国論分裂を引き起こす存在の「靖国神社」。賛同する人たちと存在を否定する人たちの「感情的」「憎悪の罵声」しか聞こえない議論というか、罵倒合戦からは何もわからないですね。
今から15年ほど前に、なにかと「話題」の靖国神社に行きました。当時の様子を個人ブログにも書いています。
http://dokodemo.cocolog-nifty.com/blog/2010/11/post-9cdd.html
(東京見聞録(その7)靖国神社へ)
訪問の動機(当時の)は「尖閣問題や北方領土問題、普天間基地移転問題など国難が日本にあります。日本の将来を考え憂い亡くなった先人を慰霊している靖国はどんなところなのか?」個人的に興味がありました。
神社の境内は、きわめて普通の神社。本殿のほかにも小さな祠があり、幕末維新時の志士たちを慰霊する小さな祠がありました。

境内の一角で「靖国神社青空骨董市」をやっていました。
東京裁判で公正な論告をされたというパール判事を顕彰する碑がありました。いつも話題になる靖国神社本殿を外から撮影してみました。

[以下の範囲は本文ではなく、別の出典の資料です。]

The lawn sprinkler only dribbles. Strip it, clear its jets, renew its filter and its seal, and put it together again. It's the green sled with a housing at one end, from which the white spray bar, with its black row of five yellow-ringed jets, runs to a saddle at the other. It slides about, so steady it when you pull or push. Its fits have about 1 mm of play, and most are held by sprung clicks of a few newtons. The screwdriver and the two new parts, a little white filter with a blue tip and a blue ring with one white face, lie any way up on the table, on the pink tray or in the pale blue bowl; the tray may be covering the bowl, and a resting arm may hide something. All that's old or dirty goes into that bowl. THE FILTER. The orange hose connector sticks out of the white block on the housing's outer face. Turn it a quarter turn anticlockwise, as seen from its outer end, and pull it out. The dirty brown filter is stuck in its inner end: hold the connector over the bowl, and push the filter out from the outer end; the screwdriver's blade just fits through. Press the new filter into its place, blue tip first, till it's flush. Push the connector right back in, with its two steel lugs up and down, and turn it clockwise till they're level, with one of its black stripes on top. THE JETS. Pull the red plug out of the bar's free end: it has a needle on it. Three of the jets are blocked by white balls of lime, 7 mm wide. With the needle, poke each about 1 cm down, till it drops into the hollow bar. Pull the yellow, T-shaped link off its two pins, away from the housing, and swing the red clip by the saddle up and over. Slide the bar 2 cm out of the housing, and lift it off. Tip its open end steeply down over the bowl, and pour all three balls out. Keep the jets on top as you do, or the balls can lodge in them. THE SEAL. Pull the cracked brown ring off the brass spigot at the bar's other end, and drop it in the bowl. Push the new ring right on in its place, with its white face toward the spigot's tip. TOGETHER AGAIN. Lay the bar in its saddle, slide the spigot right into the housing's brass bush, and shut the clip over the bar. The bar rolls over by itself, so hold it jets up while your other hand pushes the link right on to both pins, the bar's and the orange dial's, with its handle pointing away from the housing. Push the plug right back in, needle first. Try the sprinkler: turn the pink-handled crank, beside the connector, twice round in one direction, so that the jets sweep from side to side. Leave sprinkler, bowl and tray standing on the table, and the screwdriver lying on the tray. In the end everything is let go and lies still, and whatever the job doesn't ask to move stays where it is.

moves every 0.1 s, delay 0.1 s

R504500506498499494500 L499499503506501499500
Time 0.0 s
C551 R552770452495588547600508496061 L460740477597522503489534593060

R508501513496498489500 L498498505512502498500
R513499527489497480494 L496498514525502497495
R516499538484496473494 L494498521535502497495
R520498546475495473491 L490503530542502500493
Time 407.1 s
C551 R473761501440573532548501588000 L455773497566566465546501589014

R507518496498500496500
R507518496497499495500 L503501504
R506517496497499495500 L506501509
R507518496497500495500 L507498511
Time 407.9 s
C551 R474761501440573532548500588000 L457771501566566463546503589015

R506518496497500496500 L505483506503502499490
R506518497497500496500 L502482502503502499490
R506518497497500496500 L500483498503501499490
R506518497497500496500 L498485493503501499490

8月15日に国会議員有志が集団参拝をいつもしています。韓国と中国両政府は、抗議しています。韓国は8月15日は日本帝国の植民地支配が終結した「光復節」の式典を開催しています。中国は「対日戦争勝利記念式典を」をするようです。

遊就館という「展示館」があるので見学しました。
入場料を支払い2階の展示室へ。中世の武士の歴史や解説。幕末・維新期の志士たちの活躍。西南戦争や日清・日露戦争、満州事変や支那事変の解説と展示がありました。

1階は「大東亜戦争」関係の展示がありました。靖国の神々と言う遺影と遺品が無数に展示されていました。大展示室には使用された戦闘機、戦車や、小型潜水艇、砲弾などとともに、遺品が多数展示されていました。


所詮は1神社の私的な展示館なので、主観的な考え方で展示がされているように思いました。特に疑問であったのは、先の日米海戦で勝敗の分岐点になったミッドウエイ海戦の日本海軍の惨敗要因の分析がまるでなされていませんでした。
アメリカのワシントンDCにあるスミソニアン国立航空宇宙博物館などは、展示された軍用機などの種類も量もすごい。日本に原爆を投下した爆撃機が誇らしげに展示されているのは、日本人として釈然としない思いでした。
ミッドウエイ海戦にしてもアメリカ側の解説は詳しい。英訳してもらうと「日本軍の暗号を早い時点で解析し、意図的に待ち伏せしていました。指揮系統が混乱し、戦術的にも稚拙な日本海軍に比較し、当時の米海軍は劣勢でしたが、日本海軍の虎の子の空母4隻を撃沈し、練達のパイロットも多数帰還できず日本海軍は大きな損失でした。」と見学した当時に書かれていました。
まさに米国海軍にとっては、日露戦争時の日本の連合艦隊がロシアのバルチック艦隊を撃滅した「日本海海戦」同様の画期的な出来事でした。
遊就館にはその敗北の原因分析も何もありません。後半の展示は「特攻兵器ばかりの展示」でした。戦術的にも破綻した特攻作戦を美化する展示はいかがなものかと思う。
また不思議に思いますのは、天皇家は最近は靖国神社にはいきません。天皇は日本国憲法では「象徴」になりました。昭仁上皇は天皇時代に、沖縄へ11回も訪問され、慰霊をしました。今年は今上天皇一家が沖縄と広島を訪問され、慰霊されています。まさに現在の天皇家は「平和の象徴」になっているのではないかと思います。
靖国神社に集団参拝されている国会議員の多くは「天皇を国家元首」にして、戦前の国家体制に戻そうとしているようですが、外ならぬ現在の天皇家は、全く望まれてはいないと私は思います。
一度だけワシントンDCの近くのバージニア州にある国立アーリントン墓地を見学に行ったことがあります。アメリカのために貢献された兵士だけでなく政治家や多くの民間人が埋葬されています。無宗教であり、あらゆる宗教で弔いがされているようです。
https://ja.wikipedia.org/wiki/%E3%82%A2%E3%83%BC%E3%83%AA%E3%83%B3%E3%83%88%E3%83%B3%E5%9B%BD%E7%AB%8B%E5%A2%93%E5%9C%B0
日本にも千鳥ケ淵戦没者墓苑は、日本国政府が設置した戦没者慰霊施設であります。無宗教な施設であります。やはり国民全体が戦没者を供養する施設は無宗教でないといけないと思います。
一部に靖国神社を国有化すべきという意見もありますが、やはり「国論が分裂し、近隣国政府からクレームがつく存在の1宗教法人」を「国有化」はできないと思います。
靖国派も反靖国派も、感情的にならず、冷静な議論をしていただきたいですね。